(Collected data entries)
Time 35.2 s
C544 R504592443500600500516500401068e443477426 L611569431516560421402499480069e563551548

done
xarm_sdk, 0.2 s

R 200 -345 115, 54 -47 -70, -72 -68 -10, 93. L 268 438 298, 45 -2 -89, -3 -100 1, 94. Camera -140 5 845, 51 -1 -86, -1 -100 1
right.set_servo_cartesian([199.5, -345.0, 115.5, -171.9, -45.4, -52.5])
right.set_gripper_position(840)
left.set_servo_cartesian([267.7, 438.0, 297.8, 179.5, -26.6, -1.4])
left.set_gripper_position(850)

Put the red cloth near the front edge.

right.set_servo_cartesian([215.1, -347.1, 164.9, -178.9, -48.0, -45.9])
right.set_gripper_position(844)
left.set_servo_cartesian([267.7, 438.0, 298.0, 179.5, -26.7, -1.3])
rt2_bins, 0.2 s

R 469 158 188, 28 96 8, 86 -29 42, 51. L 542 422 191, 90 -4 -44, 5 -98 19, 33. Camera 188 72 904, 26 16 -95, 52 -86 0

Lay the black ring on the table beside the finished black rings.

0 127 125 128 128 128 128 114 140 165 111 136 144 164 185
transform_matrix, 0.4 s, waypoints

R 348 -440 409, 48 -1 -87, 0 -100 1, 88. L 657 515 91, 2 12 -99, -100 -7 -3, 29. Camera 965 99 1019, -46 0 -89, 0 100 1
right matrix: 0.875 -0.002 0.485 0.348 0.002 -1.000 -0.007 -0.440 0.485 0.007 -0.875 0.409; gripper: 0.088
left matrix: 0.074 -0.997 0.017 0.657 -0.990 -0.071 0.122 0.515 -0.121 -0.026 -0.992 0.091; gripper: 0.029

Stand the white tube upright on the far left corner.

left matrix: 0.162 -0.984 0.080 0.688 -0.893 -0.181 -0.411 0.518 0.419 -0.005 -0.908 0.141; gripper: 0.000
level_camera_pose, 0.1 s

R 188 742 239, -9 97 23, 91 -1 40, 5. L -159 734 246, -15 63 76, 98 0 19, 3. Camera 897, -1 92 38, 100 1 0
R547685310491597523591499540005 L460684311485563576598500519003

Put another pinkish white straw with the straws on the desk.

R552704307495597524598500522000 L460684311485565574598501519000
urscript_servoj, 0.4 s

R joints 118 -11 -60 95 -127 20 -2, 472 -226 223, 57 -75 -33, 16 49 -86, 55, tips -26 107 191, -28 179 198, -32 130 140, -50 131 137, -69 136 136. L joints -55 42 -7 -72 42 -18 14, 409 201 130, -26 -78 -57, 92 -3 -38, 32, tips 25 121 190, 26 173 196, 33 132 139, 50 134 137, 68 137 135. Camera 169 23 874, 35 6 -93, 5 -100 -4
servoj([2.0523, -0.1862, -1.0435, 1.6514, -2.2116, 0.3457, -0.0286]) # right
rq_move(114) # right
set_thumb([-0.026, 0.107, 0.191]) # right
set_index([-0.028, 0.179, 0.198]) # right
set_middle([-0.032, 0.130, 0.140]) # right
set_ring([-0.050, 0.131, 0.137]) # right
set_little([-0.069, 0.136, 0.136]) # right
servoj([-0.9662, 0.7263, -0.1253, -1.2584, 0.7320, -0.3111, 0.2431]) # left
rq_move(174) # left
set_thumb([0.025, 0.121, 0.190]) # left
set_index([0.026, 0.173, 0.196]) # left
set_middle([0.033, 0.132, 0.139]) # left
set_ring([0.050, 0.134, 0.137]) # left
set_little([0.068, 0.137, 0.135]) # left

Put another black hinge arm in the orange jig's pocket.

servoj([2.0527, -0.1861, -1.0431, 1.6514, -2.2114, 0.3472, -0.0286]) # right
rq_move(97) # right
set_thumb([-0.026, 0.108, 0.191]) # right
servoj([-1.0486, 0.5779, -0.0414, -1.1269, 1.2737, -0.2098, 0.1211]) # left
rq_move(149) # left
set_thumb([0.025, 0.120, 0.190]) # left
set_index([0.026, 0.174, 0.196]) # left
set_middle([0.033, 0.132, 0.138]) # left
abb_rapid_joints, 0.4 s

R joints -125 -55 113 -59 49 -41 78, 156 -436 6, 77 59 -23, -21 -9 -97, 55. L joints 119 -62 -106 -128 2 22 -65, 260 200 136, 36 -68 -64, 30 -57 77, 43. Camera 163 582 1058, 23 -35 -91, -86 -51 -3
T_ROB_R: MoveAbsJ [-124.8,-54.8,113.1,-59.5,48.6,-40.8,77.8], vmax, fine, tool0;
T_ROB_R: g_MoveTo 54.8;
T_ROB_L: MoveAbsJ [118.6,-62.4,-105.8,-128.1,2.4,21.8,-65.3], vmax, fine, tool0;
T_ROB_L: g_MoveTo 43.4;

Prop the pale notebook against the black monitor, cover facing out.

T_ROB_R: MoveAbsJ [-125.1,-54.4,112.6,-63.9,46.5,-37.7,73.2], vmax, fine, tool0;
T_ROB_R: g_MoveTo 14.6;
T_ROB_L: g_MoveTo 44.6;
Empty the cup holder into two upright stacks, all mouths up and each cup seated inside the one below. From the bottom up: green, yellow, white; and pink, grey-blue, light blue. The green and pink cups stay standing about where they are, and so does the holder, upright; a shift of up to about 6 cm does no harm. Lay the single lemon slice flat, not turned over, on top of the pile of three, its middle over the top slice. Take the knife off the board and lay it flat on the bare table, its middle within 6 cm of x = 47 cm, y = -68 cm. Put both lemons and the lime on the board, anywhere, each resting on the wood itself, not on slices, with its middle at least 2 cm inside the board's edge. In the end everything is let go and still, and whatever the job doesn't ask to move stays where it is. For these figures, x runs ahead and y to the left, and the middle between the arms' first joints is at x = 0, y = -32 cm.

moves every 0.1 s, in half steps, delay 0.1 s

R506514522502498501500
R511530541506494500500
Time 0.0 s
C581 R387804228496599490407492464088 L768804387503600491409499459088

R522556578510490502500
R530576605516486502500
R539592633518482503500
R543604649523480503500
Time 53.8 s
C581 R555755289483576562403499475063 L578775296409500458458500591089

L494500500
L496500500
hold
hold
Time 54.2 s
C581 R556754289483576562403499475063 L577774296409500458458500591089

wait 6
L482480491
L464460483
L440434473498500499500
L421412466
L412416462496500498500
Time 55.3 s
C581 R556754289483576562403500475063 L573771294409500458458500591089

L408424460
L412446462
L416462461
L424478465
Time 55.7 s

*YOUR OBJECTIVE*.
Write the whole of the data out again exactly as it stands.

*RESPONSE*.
Time 35.2 s
C544 R504592443500600500516500401068e443477426 L611569431516560421402499480069e563551548

done
xarm_sdk, 0.2 s

R 200 -345 115, 54 -47 -70, -72 -68 -10, 93. L 268 438 298, 45 -2 -89, -3 -100 1, 94. Camera -140 5 845, 51 -1 -86, -1 -100 1
right.set_servo_cartesian([199.5, -345.0, 115.5, -171.9, -45.4, -52.5])
right.set_gripper_position(840)
left.set_servo_cartesian([267.7, 438.0, 297.8, 179.5, -26.6, -1.4])
left.set_gripper_position(850)

Put the red cloth near the front edge.

right.set_servo_cartesian([215.1, -347.1, 164.9, -178.9, -48.0, -45.9])
right.set_gripper_position(844)
left.set_servo_cartesian([267.7, 438.0, 298.0, 179.5, -26.7, -1.3])
rt2_bins, 0.2 s

R 469 158 188, 28 96 8, 86 -29 42, 51. L 542 422 191, 90 -4 -44, 5 -98 19, 33. Camera 188 72 904, 26 16 -95, 52 -86 0

Lay the black ring on the table beside the finished black rings.

0 127 125 128 128 128 128 114 140 165 111 136 144 164 185
transform_matrix, 0.4 s, waypoints

R 348 -440 409, 48 -1 -87, 0 -100 1, 88. L 657 515 91, 2 12 -99, -100 -7 -3, 29. Camera 965 99 1019, -46 0 -89, 0 100 1
right matrix: 0.875 -0.002 0.485 0.348 0.002 -1.000 -0.007 -0.440 0.485 0.007 -0.875 0.409; gripper: 0.088
left matrix: 0.074 -0.997 0.017 0.657 -0.990 -0.071 0.122 0.515 -0.121 -0.026 -0.992 0.091; gripper: 0.029

Stand the white tube upright on the far left corner.

left matrix: 0.162 -0.984 0.080 0.688 -0.893 -0.181 -0.411 0.518 0.419 -0.005 -0.908 0.141; gripper: 0.000
level_camera_pose, 0.1 s

R 188 742 239, -9 97 23, 91 -1 40, 5. L -159 734 246, -15 63 76, 98 0 19, 3. Camera 897, -1 92 38, 100 1 0
R547685310491597523591499540005 L460684311485563576598500519003

Put another pinkish white straw with the straws on the desk.

R552704307495597524598500522000 L460684311485565574598501519000
urscript_servoj, 0.4 s

R joints 118 -11 -60 95 -127 20 -2, 472 -226 223, 57 -75 -33, 16 49 -86, 55, tips -26 107 191, -28 179 198, -32 130 140, -50 131 137, -69 136 136. L joints -55 42 -7 -72 42 -18 14, 409 201 130, -26 -78 -57, 92 -3 -38, 32, tips 25 121 190, 26 173 196, 33 132 139, 50 134 137, 68 137 135. Camera 169 23 874, 35 6 -93, 5 -100 -4
servoj([2.0523, -0.1862, -1.0435, 1.6514, -2.2116, 0.3457, -0.0286]) # right
rq_move(114) # right
set_thumb([-0.026, 0.107, 0.191]) # right
set_index([-0.028, 0.179, 0.198]) # right
set_middle([-0.032, 0.130, 0.140]) # right
set_ring([-0.050, 0.131, 0.137]) # right
set_little([-0.069, 0.136, 0.136]) # right
servoj([-0.9662, 0.7263, -0.1253, -1.2584, 0.7320, -0.3111, 0.2431]) # left
rq_move(174) # left
set_thumb([0.025, 0.121, 0.190]) # left
set_index([0.026, 0.173, 0.196]) # left
set_middle([0.033, 0.132, 0.139]) # left
set_ring([0.050, 0.134, 0.137]) # left
set_little([0.068, 0.137, 0.135]) # left

Put another black hinge arm in the orange jig's pocket.

servoj([2.0527, -0.1861, -1.0431, 1.6514, -2.2114, 0.3472, -0.0286]) # right
rq_move(97) # right
set_thumb([-0.026, 0.108, 0.191]) # right
servoj([-1.0486, 0.5779, -0.0414, -1.1269, 1.2737, -0.2098, 0.1211]) # left
rq_move(149) # left
set_thumb([0.025, 0.120, 0.190]) # left
set_index([0.026, 0.174, 0.196]) # left
set_middle([0.033, 0.132, 0.138]) # left
abb_rapid_joints, 0.4 s

R joints -125 -55 113 -59 49 -41 78, 156 -436 6, 77 59 -23, -21 -9 -97, 55. L joints 119 -62 -106 -128 2 22 -65, 260 200 136, 36 -68 -64, 30 -57 77, 43. Camera 163 582 1058, 23 -35 -91, -86 -51 -3
T_ROB_R: MoveAbsJ [-124.8,-54.8,113.1,-59.5,48.6,-40.8,77.8], vmax, fine, tool0;
T_ROB_R: g_MoveTo 54.8;
T_ROB_L: MoveAbsJ [118.6,-62.4,-105.8,-128.1,2.4,21.8,-65.3], vmax, fine, tool0;
T_ROB_L: g_MoveTo 43.4;

Prop the pale notebook against the black monitor, cover facing out.

T_ROB_R: MoveAbsJ [-125.1,-54.4,112.6,-63.9,46.5,-37.7,73.2], vmax, fine, tool0;
T_ROB_R: g_MoveTo 14.6;
T_ROB_L: g_MoveTo 44.6;
Empty the cup holder into two upright stacks, all mouths up and each cup seated inside the one below. From the bottom up: green, yellow, white; and pink, grey-blue, light blue. The green and pink cups stay standing about where they are, and so does the holder, upright; a shift of up to about 6 cm does no harm. Lay the single lemon slice flat, not turned over, on top of the pile of three, its middle over the top slice. Take the knife off the board and lay it flat on the bare table, its middle within 6 cm of x = 47 cm, y = -68 cm. Put both lemons and the lime on the board, anywhere, each resting on the wood itself, not on slices, with its middle at least 2 cm inside the board's edge. In the end everything is let go and still, and whatever the job doesn't ask to move stays where it is. For these figures, x runs ahead and y to the left, and the middle between the arms' first joints is at x = 0, y = -32 cm.

moves every 0.1 s, in half steps, delay 0.1 s

R506514522502498501500
R511530541506494500500
Time 0.0 s
C581 R387804228496599490407492464088 L768804387503600491409499459088

R522556578510490502500
R530576605516486502500
R539592633518482503500
R543604649523480503500
Time 53.8 s
C581 R555755289483576562403499475063 L578775296409500458458500591089

L494500500
L496500500
hold
hold
Time 54.2 s
C581 R556754289483576562403499475063 L577774296409500458458500591089

wait 6
L482480491
L464460483
L440434473498500499500
L421412466
L412416462496500498500
Time 55.3 s
C581 R556754289483576562403500475063 L573771294409500458458500591089

L408424460
L412446462
L416462461
L424478465
Time 55.7 s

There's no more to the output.